Estreou no Brasil na última sexta-feira (15) a nova série dramática do canal Max, The Knick, dirigida pelo respeitado cineasta Steven Soderbergh, que se tornou famoso com o filme Sexo, mentiras e videotape (1989) e traz em seu currículo títulos como Erin Brockovich (2000), Onze homens e um segredo (2001) e seus desobramentos (2004 e 2007), os dois filmes da cinebiografia de Che Guevara com Benício Del Toro no papel-título (2008) e Magic Mike (2012), além, obviamente, de Traffic (2000), pelo qual ganhou o Oscar de melhor direção.
O seriado também tem como chamariz o ator Clive Owen como protagonista, desta feita interpretando John Thackery, médico que assume o posto de cirurgião-chefe do Hospital Knickerbocker (vulgo "The Knick") após o suicídio de seu mentor, arrasado com uma sucessão de perdas de pacientes.
É preciso entender: a trama se passa na Nova Iorque de 1900, uma cidade sem os padrões de higiene que somente se disseminaram nas décadas seguintes e, por isso mesmo, um cenário fétido e repleto de doenças. Pode nos parecer muito estranho, mas naqueles tempos muitos médicos não apenas desconheciam como outros tantos resistiam à ideia de que organismos invisíveis pudessem causar doenças e matar pessoas, por isso lavar as mãos e trocar diariamente os curativos de doentes eram práticas pouco empregadas.
Mas a equipe do Knick se orgulha de sua modernidade. Thackery aprendeu com seu mentor a ser audacioso e seus esforços incluem testar técnicas inéditas, capazes de aterrorizar qualquer médico tradicional. E existe, entre aqueles profissionais, uma preocupação sincera com o bem-estar dos pacientes. Médicos e enfermeiros são muito conscientes de suas limitações e discutem qualquer coisa na frente dos pacientes, inclusive admitindo seus erros. Ficou-me a impressão de que ter acesso à saúde era tão difícil que as pessoas aceitavam de bom grado até o erro médico fatal, desde que tivessem uma chance de sobreviver. A alternativa seria morrer sofrendo.
O Knick é também um hospital-escola, de modo que as cirurgias são feitas diante de uma plateia, recurso interessante que permite ao telespectador entender o que está sendo feito e, consequentemente, o tamanho da ousadia de homens como Thackery, cuja sofisticação chegava ao ponto de manufaturar pessoalmente instrumentos cirúrgicos nunca antes vistos. Sem os benefícios das simulações em computador, restava ao próprio homem que segura o bisturi saber qual tipo de instrumento seria necessário para cada procedimento, dar um jeito de construí-lo e constatar, na prática, se dava certo ou não.

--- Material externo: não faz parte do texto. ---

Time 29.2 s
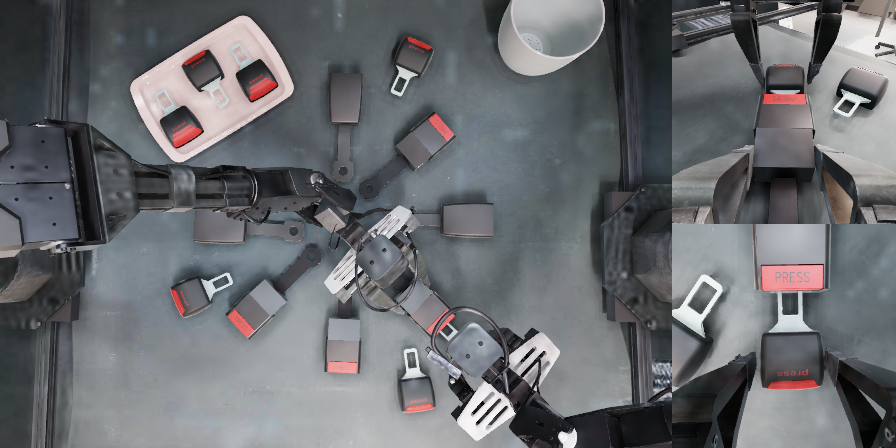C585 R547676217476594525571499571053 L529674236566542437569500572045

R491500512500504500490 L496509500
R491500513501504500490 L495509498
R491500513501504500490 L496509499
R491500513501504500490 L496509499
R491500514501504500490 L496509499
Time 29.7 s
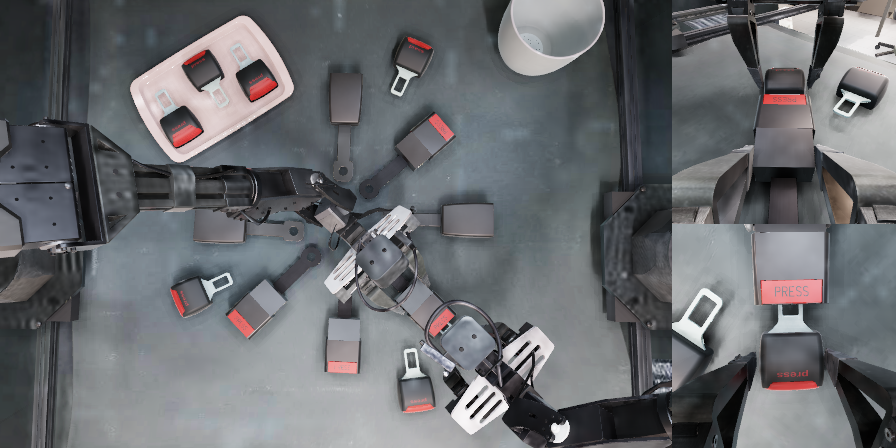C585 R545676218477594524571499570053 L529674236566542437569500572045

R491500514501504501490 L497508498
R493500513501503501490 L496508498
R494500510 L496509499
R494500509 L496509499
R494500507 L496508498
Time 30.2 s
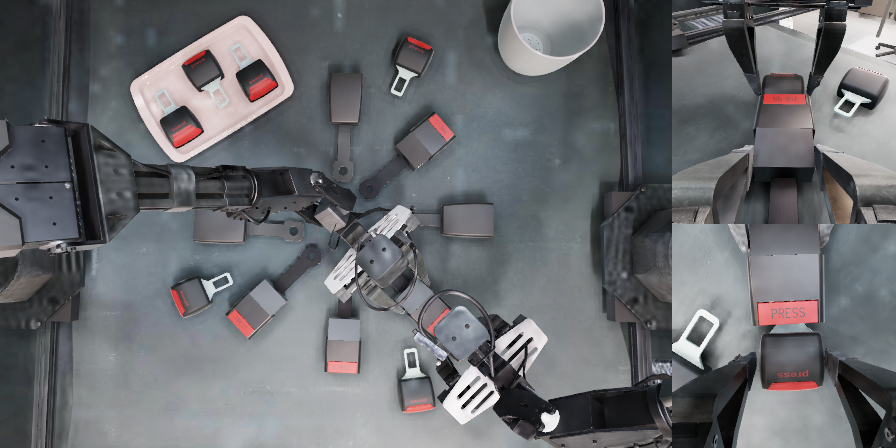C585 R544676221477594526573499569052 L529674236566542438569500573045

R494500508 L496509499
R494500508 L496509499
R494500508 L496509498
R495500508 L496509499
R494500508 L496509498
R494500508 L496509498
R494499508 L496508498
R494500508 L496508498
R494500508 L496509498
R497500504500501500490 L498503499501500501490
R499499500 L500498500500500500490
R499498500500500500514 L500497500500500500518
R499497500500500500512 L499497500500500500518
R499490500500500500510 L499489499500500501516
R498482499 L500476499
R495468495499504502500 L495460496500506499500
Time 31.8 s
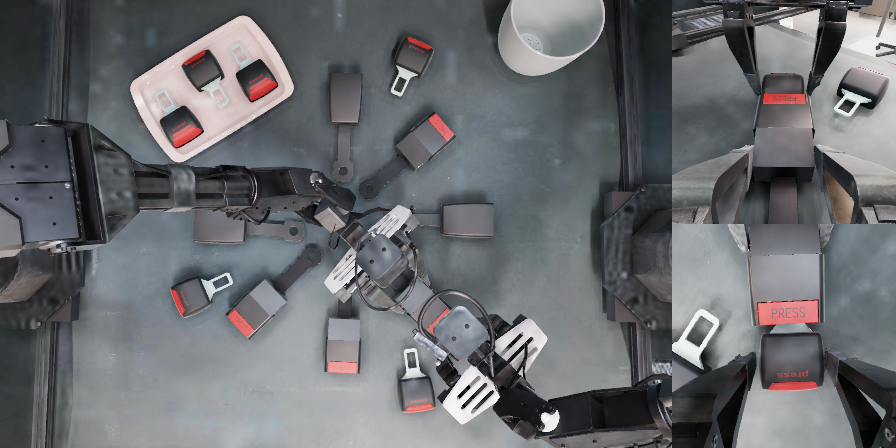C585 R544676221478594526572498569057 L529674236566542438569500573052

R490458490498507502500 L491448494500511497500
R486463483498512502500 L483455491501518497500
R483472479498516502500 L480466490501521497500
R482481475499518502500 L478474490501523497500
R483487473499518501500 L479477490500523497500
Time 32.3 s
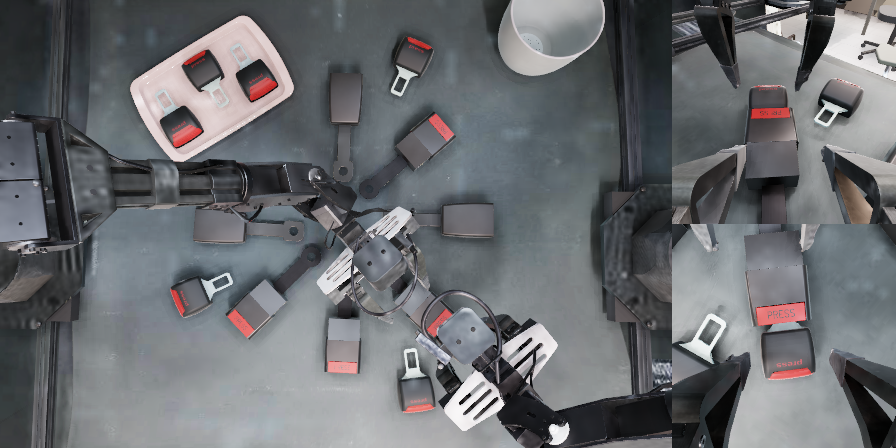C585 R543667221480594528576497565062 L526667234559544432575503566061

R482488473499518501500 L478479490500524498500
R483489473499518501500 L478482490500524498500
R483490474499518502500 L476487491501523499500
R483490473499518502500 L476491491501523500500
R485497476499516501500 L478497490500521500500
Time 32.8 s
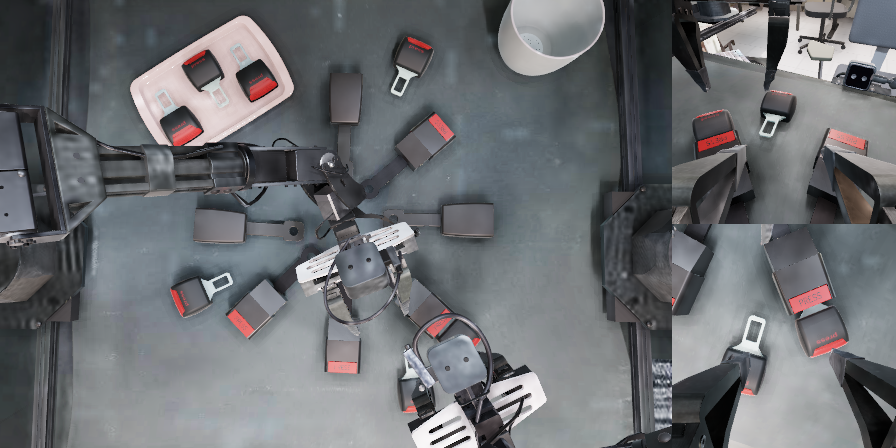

Se a descrição acima lhe passou uma perspectiva heroica e valorosa, saiba que nem tudo são flores em The Knick. Muito pelo contrário. Comecemos pelo protagonista, que é viciado em cocaína a tal ponto que injeta a droga entre os dedos dos pés, porque seus braços não suportam mais as agulhas. Quando nem os pés aguentam, vai na... artéria da uretra!!! Além disso, há uma imensa rede de corrupção em volta dos serviços de saúde. Pelo que entendi, os serviços de ambulância ganhavam por paciente e, assim, disputavam a bastão de beisebol quem transportaria o infeliz, além de extorquir os hospitais com argumentos como "você pode receber todos esses pacientes ou nenhum deles".
Mas a trama que vai movimentar a série é outra: o segundo personagem é Algernon Edwards (André Holland), um cirurgião com um impressionante currículo adquirido na Europa, imposto pelos ricos mantenedores do hospital. Mas o detalhe é que o rapaz é negro e, se de um lado certos pacientes não querem sequer ser tocados por ele, de outro o próprio Thackery o menospreza publicamente e declara não estar disposto a encampar uma questão racial em sua equipe. Como diz a Cornelia Robertson, assistente social filha do magnata que paga as contas por ali, o hospital não é um "experimento social". O arco dramático está lançado.
O primeiro episódio, único exibido até o momento, já mostrou a que veio, inclusive pelas cenas de cirurgia, mais explícitas do que o habitual. Para os fru-frus, pode ser incômodo ver. Eu fiquei impassível. Mas uma coisa é certa: vale muito a pena. Ao todo, serão dez episódios e a série já estreou renovada para a segunda temporada. Deguste.